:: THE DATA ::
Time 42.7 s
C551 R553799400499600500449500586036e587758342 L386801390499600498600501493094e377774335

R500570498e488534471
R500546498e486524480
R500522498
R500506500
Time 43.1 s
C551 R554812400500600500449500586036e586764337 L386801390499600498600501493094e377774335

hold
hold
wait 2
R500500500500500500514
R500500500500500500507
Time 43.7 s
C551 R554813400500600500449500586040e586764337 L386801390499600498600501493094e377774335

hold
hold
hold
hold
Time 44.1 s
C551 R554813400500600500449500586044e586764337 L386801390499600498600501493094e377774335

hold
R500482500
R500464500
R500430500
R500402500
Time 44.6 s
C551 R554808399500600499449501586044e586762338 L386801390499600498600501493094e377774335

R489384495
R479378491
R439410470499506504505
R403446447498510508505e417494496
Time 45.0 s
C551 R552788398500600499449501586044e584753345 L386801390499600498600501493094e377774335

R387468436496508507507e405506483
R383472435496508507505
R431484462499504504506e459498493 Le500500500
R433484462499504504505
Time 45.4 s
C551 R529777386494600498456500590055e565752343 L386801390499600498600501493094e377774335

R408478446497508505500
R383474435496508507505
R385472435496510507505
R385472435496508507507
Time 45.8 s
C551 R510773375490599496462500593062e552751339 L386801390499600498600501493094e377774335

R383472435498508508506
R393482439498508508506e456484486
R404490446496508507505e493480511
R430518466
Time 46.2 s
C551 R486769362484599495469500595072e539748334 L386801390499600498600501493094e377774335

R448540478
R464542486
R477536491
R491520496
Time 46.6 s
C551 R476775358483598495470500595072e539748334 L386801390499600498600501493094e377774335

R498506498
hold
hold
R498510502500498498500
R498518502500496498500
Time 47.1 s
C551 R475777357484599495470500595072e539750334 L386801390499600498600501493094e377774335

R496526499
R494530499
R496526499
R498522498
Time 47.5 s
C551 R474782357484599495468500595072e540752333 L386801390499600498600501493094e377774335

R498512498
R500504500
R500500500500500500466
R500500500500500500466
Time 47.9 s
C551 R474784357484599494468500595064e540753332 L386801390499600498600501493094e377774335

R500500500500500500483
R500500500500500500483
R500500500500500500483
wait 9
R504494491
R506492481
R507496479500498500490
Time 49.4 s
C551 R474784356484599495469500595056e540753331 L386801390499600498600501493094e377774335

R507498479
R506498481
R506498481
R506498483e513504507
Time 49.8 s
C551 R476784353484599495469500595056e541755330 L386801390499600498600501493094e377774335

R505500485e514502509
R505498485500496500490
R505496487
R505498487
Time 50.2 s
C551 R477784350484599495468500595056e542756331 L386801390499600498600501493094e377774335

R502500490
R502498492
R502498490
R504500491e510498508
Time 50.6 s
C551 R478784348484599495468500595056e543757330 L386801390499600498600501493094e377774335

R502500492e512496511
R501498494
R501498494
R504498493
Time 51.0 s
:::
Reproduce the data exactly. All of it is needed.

Time 42.7 s
C551 R553799400499600500449500586036e587758342 L386801390499600498600501493094e377774335

R500570498e488534471
R500546498e486524480
R500522498
R500506500
Time 43.1 s
C551 R554812400500600500449500586036e586764337 L386801390499600498600501493094e377774335

hold
hold
wait 2
R500500500500500500514
R500500500500500500507
Time 43.7 s
C551 R554813400500600500449500586040e586764337 L386801390499600498600501493094e377774335

hold
hold
hold
hold
Time 44.1 s
C551 R554813400500600500449500586044e586764337 L386801390499600498600501493094e377774335

hold
R500482500
R500464500
R500430500
R500402500
Time 44.6 s
C551 R554808399500600499449501586044e586762338 L386801390499600498600501493094e377774335

R489384495
R479378491
R439410470499506504505
R403446447498510508505e417494496
Time 45.0 s
C551 R552788398500600499449501586044e584753345 L386801390499600498600501493094e377774335

R387468436496508507507e405506483
R383472435496508507505
R431484462499504504506e459498493 Le500500500
R433484462499504504505
Time 45.4 s
C551 R529777386494600498456500590055e565752343 L386801390499600498600501493094e377774335

R408478446497508505500
R383474435496508507505
R385472435496510507505
R385472435496508507507
Time 45.8 s
C551 R510773375490599496462500593062e552751339 L386801390499600498600501493094e377774335

R383472435498508508506
R393482439498508508506e456484486
R404490446496508507505e493480511
R430518466
Time 46.2 s
C551 R486769362484599495469500595072e539748334 L386801390499600498600501493094e377774335

R448540478
R464542486
R477536491
R491520496
Time 46.6 s
C551 R476775358483598495470500595072e539748334 L386801390499600498600501493094e377774335

R498506498
hold
hold
R498510502500498498500
R498518502500496498500
Time 47.1 s
C551 R475777357484599495470500595072e539750334 L386801390499600498600501493094e377774335

R496526499
R494530499
R496526499
R498522498
Time 47.5 s
C551 R474782357484599495468500595072e540752333 L386801390499600498600501493094e377774335

R498512498
R500504500
R500500500500500500466
R500500500500500500466
Time 47.9 s
C551 R474784357484599494468500595064e540753332 L386801390499600498600501493094e377774335

R500500500500500500483
R500500500500500500483
R500500500500500500483
wait 9
R504494491
R506492481
R507496479500498500490
Time 49.4 s
C551 R474784356484599495469500595056e540753331 L386801390499600498600501493094e377774335

R507498479
R506498481
R506498481
R506498483e513504507
Time 49.8 s
C551 R476784353484599495469500595056e541755330 L386801390499600498600501493094e377774335

R505500485e514502509
R505498485500496500490
R505496487
R505498487
Time 50.2 s
C551 R477784350484599495468500595056e542756331 L386801390499600498600501493094e377774335

R502500490
R502498492
R502498490
R504500491e510498508
Time 50.6 s
C551 R478784348484599495468500595056e543757330 L386801390499600498600501493094e377774335

R502500492e512496511
R501498494
R501498494
R504498493
Time 51.0 s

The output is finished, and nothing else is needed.